Um estudo publicado no New England Journal of Medicine (NEJM) reacendeu o debate sobre o futuro do tratamento farmacológico da obesidade. Pela primeira vez, dois dos medicamentos mais potentes da atualidade, tirzepatida e semaglutida, foram comparados diretamente em um ensaio clínico rigoroso, com resultados que podem redefinir as condutas médicas e as estratégias terapêuticas para o controle do peso.
A pesquisa incluiu 751 adultos com obesidade, mas sem diabetes tipo 2, acompanhados durante 72 semanas. Os participantes foram distribuídos aleatoriamente para receber uma das duas medicações por injeção subcutânea semanal, em doses escalonadas até o máximo tolerado. O objetivo foi avaliar a eficácia na redução de peso corporal total, além da segurança e da tolerabilidade de cada tratamento.
Perda de peso mais acentuada com tirzepatida
Os resultados foram claros: a tirzepatida mostrou desempenho superior à semaglutida. Ao final do estudo, a redução média do peso corporal foi de aproximadamente 20% no grupo da tirzepatida e de 14% entre os usuários de semaglutida, uma diferença significativa tanto do ponto de vista estatístico quanto clínico.
Essa vantagem pode ser explicada pelo duplo mecanismo de ação da tirzepatida, que atua simultaneamente sobre os receptores GLP-1 (glucagon-like peptide-1) e GIP (glucose-dependent insulinotropic polypeptide). Essa combinação potencializa a liberação de insulina, reduz o apetite e melhora o gasto energético. Já a semaglutida, embora eficaz, age apenas sobre o GLP-1.
Além da perda de peso, ambas as terapias demonstraram melhora em parâmetros cardiometabólicos, como glicemia, perfil lipídico e pressão arterial, indicadores que reforçam seu papel não apenas estético, mas de real impacto sobre a saúde global.
Efeitos adversos e adesão: o outro lado do resultado
O estudo também confirmou um aspecto recorrente no uso de agonistas de incretinas: os efeitos gastrointestinais. Náuseas, diarreia e vômitos foram os eventos adversos mais relatados, sobretudo nas fases iniciais de ajuste de dose. A maioria dos casos foi leve a moderada, mas a tolerabilidade individual determinou o sucesso terapêutico em longo prazo.
Essa constatação reforça que a droga mais eficaz em ensaios clínicos nem sempre será a melhor escolha para todos os pacientes. A adesão depende de fatores como tolerância, estilo de vida e acompanhamento multidisciplinar.

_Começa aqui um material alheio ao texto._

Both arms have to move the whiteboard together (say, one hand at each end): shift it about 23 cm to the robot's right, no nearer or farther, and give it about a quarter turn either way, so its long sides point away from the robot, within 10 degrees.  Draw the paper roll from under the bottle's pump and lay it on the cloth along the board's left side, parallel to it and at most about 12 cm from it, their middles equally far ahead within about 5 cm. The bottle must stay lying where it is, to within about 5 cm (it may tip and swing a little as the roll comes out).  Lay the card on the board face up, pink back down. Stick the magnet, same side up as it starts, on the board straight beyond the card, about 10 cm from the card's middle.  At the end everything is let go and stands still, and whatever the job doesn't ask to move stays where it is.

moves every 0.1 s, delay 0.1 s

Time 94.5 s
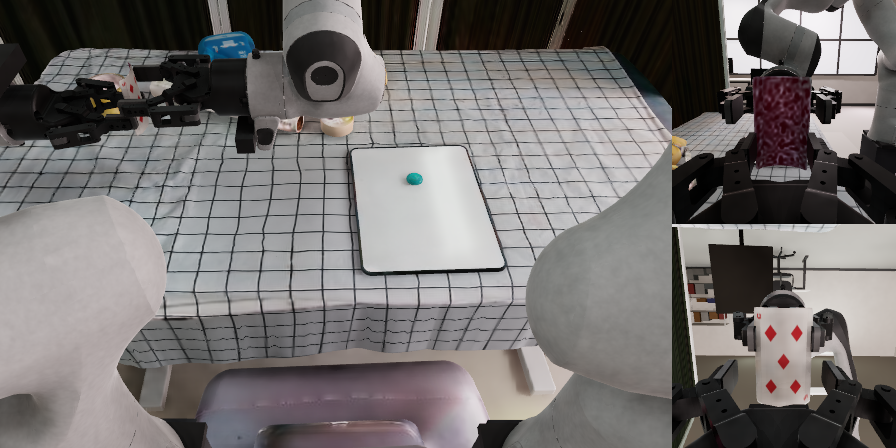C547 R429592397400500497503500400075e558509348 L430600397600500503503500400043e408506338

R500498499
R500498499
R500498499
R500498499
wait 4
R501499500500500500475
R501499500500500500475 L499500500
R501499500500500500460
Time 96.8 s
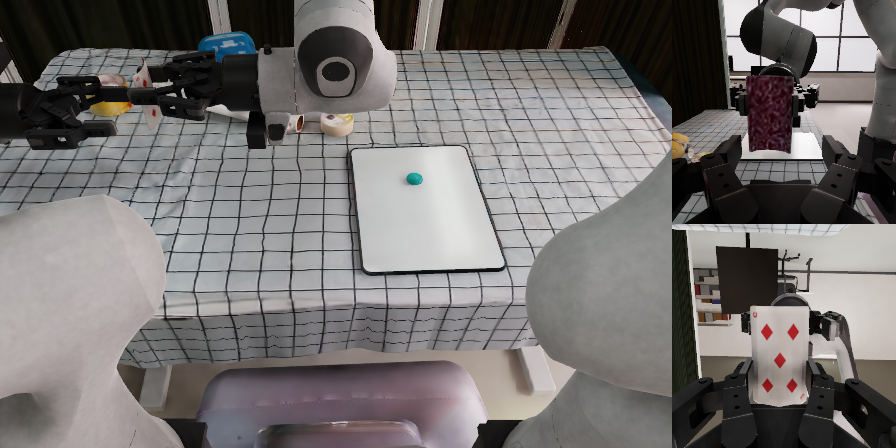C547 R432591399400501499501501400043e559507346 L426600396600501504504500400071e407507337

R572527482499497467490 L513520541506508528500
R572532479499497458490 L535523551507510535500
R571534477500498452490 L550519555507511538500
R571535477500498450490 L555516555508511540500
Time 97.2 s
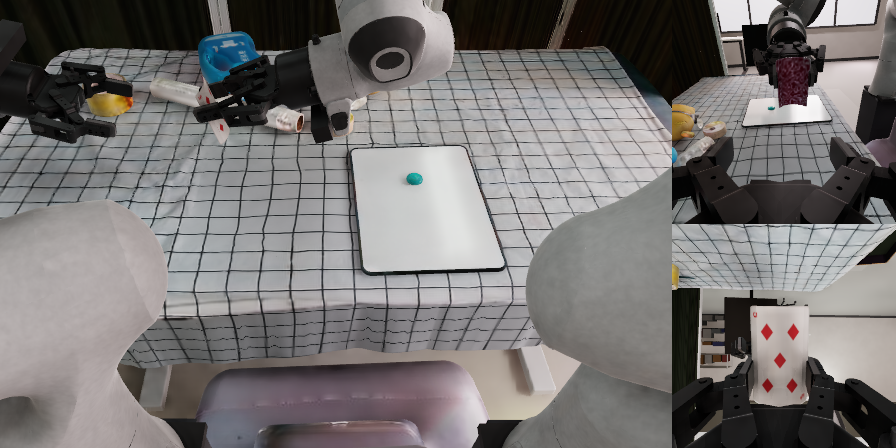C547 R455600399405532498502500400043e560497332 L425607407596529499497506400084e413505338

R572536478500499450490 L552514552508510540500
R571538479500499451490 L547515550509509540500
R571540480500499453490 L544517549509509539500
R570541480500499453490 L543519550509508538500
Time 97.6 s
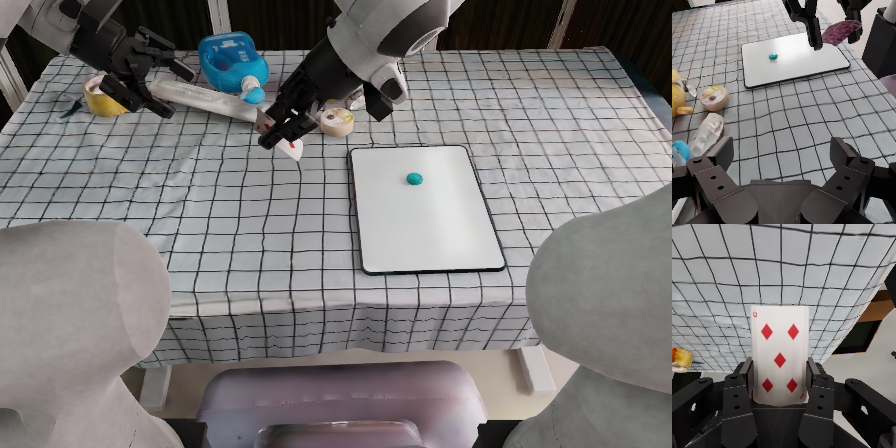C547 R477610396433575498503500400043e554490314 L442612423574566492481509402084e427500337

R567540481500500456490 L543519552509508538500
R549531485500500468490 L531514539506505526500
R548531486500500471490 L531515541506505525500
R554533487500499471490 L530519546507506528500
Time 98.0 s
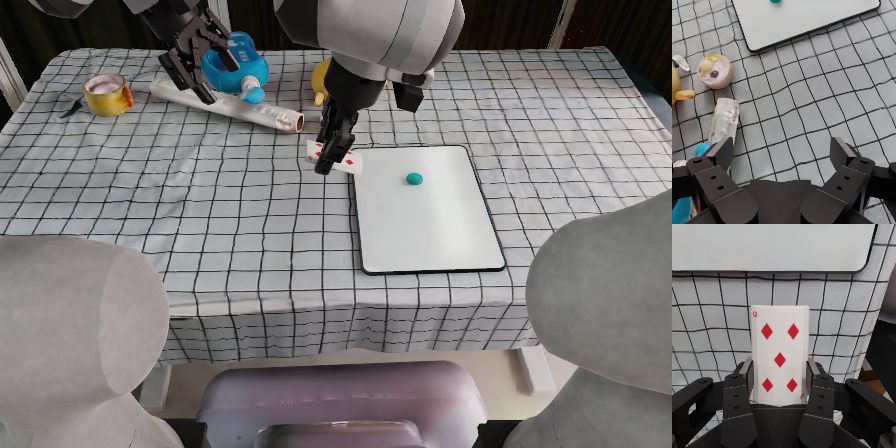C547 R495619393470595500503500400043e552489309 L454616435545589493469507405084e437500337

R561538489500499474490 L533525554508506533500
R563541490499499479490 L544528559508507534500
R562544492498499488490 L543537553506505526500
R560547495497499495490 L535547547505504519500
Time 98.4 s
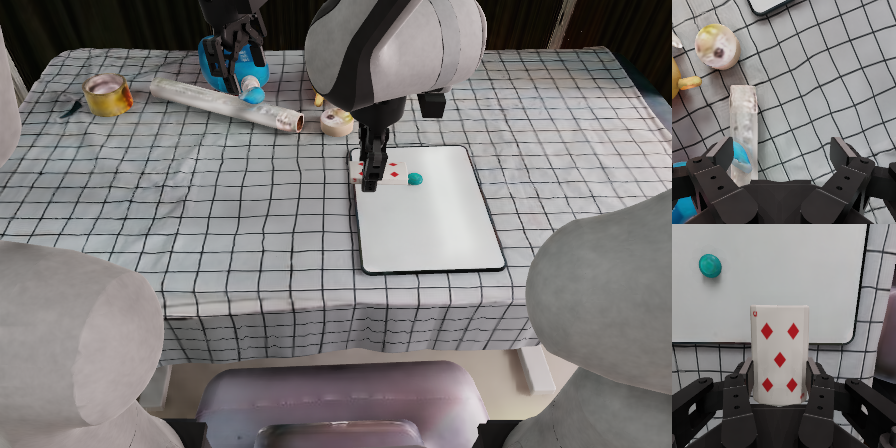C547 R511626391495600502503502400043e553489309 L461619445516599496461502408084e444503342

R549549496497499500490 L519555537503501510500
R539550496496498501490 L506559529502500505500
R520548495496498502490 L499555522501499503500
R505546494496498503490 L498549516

Outro desafio é o acesso. Embora os resultados sejam promissores, o alto custo dessas terapias limita o uso contínuo e amplo, especialmente fora de grandes centros urbanos ou em sistemas de saúde públicos. E ainda não há consenso sobre a manutenção dos resultados após a suspensão do medicamento; vários estudos indicam recuperação parcial do peso quando o tratamento é interrompido.
Limites e próximos passos
Apesar de sua robustez, o estudo avaliou um público restrito, adultos com obesidade, mas sem diabetes tipo 2. Assim, não é possível extrapolar os resultados para pacientes diabéticos ou com doenças cardiovasculares estabelecidas.
Também é importante observar que todos os participantes receberam as doses máximas toleradas, o que representa um cenário idealizado em relação à prática clínica. No mundo real, o controle de dose é mais cauteloso e guiado pela tolerância individual, o que pode influenciar a eficácia final.
Estudos independentes e de longo prazo ainda serão necessários para avaliar a durabilidade dos efeitos, os impactos sobre desfechos clínicos maiores (como eventos cardiovasculares e mortalidade) e a relação custo-benefício dessas novas opções terapêuticas.
Uma nova era para a farmacoterapia da obesidade
A publicação do NEJM representa um marco na abordagem da obesidade, condição reconhecida hoje como doença crônica e multifatorial, que exige intervenções integradas e sustentáveis.
Com base nas evidências atuais, a tirzepatida representa um maior avanço farmacológico recente no tratamento da obesidade, superando a semaglutida em eficácia média de perda de peso. No entanto, a escolha terapêutica deve continuar sendo individualizada, considerando perfil metabólico, comorbidades, tolerância e possibilidade de adesão a longo prazo.
O estudo reforça a necessidade de uma visão ampliada sobre o tratamento da obesidade, que una a potência da inovação farmacológica ao cuidado clínico contínuo, à educação em saúde e ao acompanhamento multiprofissional.
Referência:
Jastreboff, A. M. et al. Tirzepatide as Compared with Semaglutide for the Treatment of Obesity. New England Journal of Medicine. 2025. DOI: 10.1056/NEJMoa2416394.